In summary, OI in children and adolescents is frequently associated with a spectrum of dental and craniofacial anomalies, including DGI, tooth agenesis, a delayed eruption of second permanent molars, anterior or posterior crossbite, prognathism, and a skeletal Class III pattern [19,22,26] (Figure 1). These complex manifestations tend to worsen over time, potentially compromising occlusal function, facial balance, and treatment outcomes [11]. Despite the clinical need, current evidence remains insufficient to support standardized orthodontic protocols for patients with moderate to severe forms of OI. As a result, early intervention is generally advised, guided by individualized treatment planning and a preference for techniques that impose minimal biomechanical stress on teeth and bone, given their inherent fragility [27,28,29].

4.2. Dentinogenesis Imperfecta: Orοfacial Manifestations and Orthodontic Treatment

Dentinogenesis imperfecta (DGI) is a hereditary disorder that may occur either concurrently with or independently of OI and can affect both primary and permanent dentition, with primary teeth being more severely impacted. The manifestation of DGI is highly prevalent in individuals with OI, and its severity correlates directly with the OI subtype. It occurs in approximately 80% of patients with type III OI, but it has also been reported in other types. The more severe the OI phenotype, the greater the frequency and severity of DGI. A strong association has been established between qualitatively abnormal type I collagen and DGI [12,14,18]. Clinically, affected teeth exhibit a yellow to bluish-brown discoloration due to abnormal dentine [30] and are prone to crumbling, as the enamel tends to detach from the underlying dentin. This enamel loss is not due to failure of the enamel–dentin junction, but rather to structural defects in the dentin itself [14,18]. In DGI, reduced collagen content within the dentin can alter the external contour of the teeth, particularly affecting crown morphology and dimensions, which may have implications for occlusion and orthodontic treatment planning [12].
Genetic differences have been identified between children exhibiting DGI exclusively in primary dentition and those affected in both primary and permanent dentitions. However, the underlying mechanisms determining why certain teeth are more severely affected than others remain incompletely understood.
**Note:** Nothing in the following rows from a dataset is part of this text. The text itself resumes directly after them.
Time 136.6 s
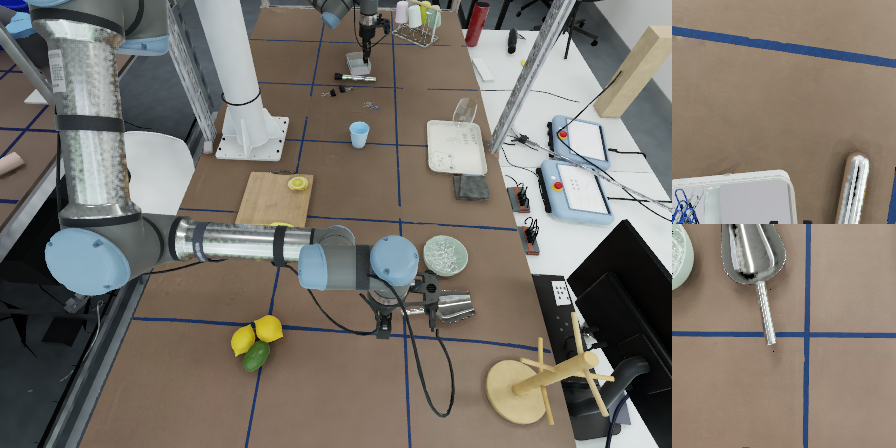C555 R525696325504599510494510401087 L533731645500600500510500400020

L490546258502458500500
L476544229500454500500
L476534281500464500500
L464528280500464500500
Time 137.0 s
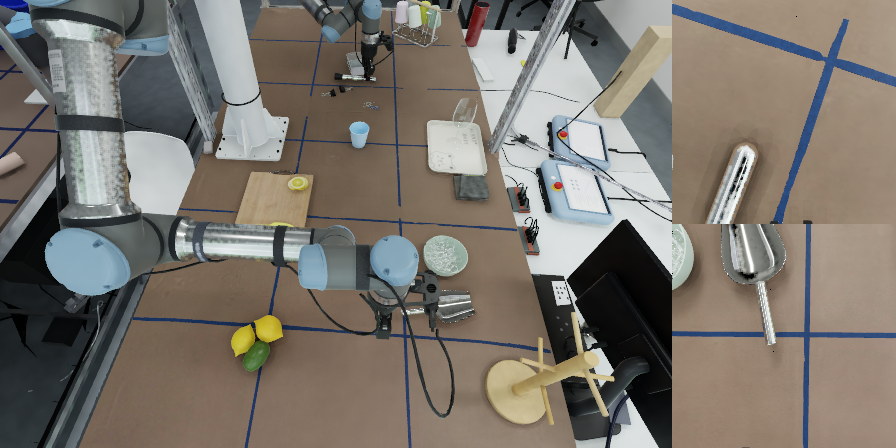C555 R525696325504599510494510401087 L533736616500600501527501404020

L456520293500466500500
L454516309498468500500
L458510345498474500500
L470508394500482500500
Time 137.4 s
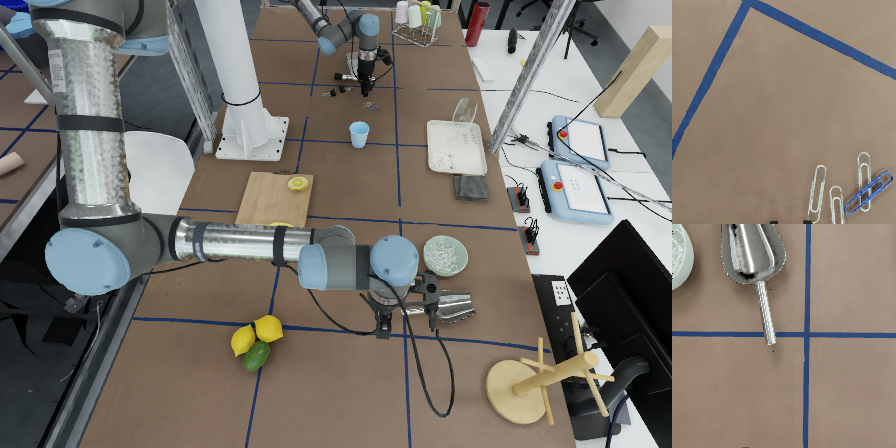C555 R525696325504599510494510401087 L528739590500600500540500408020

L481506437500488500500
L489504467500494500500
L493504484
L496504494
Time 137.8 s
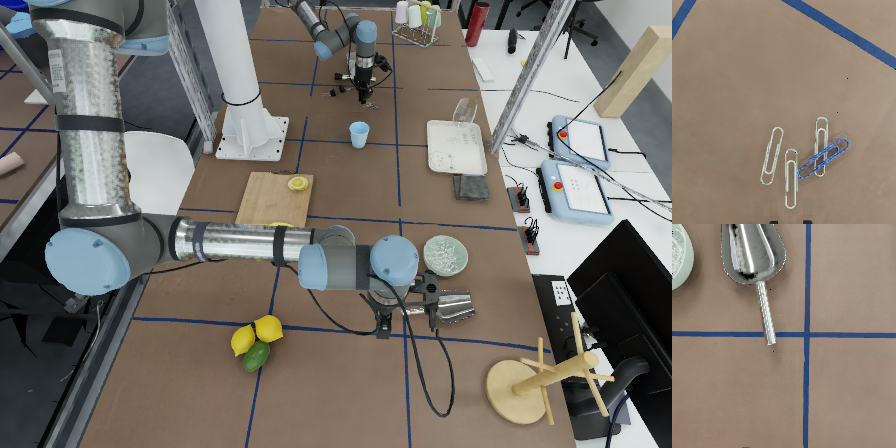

There is a higher frequency and greater severity of DGI in primary teeth and permanent lower incisors, and this is probably due to the reduced enamel thickness, which may enhance the translucency of the discolored and structurally compromised dentin [19,31]. In most patients, presenting DGI teeth are characterized by obliteration of the pulp chambers, short roots, and bulbous crowns [11].
A major consideration for orthodontists is that DGI can significantly impact the outcome of orthodontic treatment. Tooth fragility presents a challenge, as orthodontic forces applied to reposition teeth may lead to structural damage or fracture. Therefore, orthodontists must carefully modulate the applied forces to prevent iatrogenic complications, such as tooth or jaw fracture. Additionally, DGI affects the supporting periodontal structures, including the periodontal ligament and alveolar bone. These structures may be weaker or more susceptible to damage, necessitating a comprehensive assessment of dental integrity and stability before initiating orthodontic treatment. The anatomical variations associated with DGI—including alterations in tooth shape, size, and color—can further complicate tooth alignment and esthetic outcomes. As a result, adjunctive restorative procedures, such as resin composite bonding or veneers, may be required to enhance dental esthetics following orthodontic treatment. Furthermore, DGI can prolong orthodontic treatment duration. The compromised dentin structure necessitates gentler and more gradual tooth movement to minimize the risk of complications. Additionally, the need for extractions or restorative interventions to manage DGI-related dental defects can further extend the treatment timeline [14]. The application of clear-aligner therapy (CAT) to patients with OI and DGI could be more favorable than fixed appliances because aligners have greater elasticity and exert lighter forces [32].
In severe cases of OI, the extent of facial esthetic concerns, skeletal abnormalities, and occlusal dysfunction may necessitate orthognathic surgery as the most appropriate treatment approach. However, the combined orthodontic and surgical management of patients with OI, DGI, and skeletal Class III profile presents numerous challenges. Key considerations include bone and tooth fragility, an increased risk of secondary bleeding, and a predisposition to malignant hyperthermia postoperatively, which is described as one of the OI complications, due to instability of the autonomic nervous system. Additionally, intubation may be complicated due to macroglossia, short neck, and thoracic deformities commonly observed in these patients. Given the heightened fracture risk in OI, the surgical approach must be as minimally traumatic as possible. Patients should be fully informed of the risks and must provide informed consent prior to surgery [13,14]. Importantly, orthognathic surgery is typically performed in adults, as it requires the completion of skeletal development. However, in pediatric patients with OI, early orthodontic intervention is critical to mitigate the progression of skeletal Class III malocclusion, potentially reducing the need for future surgical correction, as mentioned before [11,24]. This highlights the importance of timely diagnosis and individualized treatment planning to optimize long-term functional and esthetic outcomes.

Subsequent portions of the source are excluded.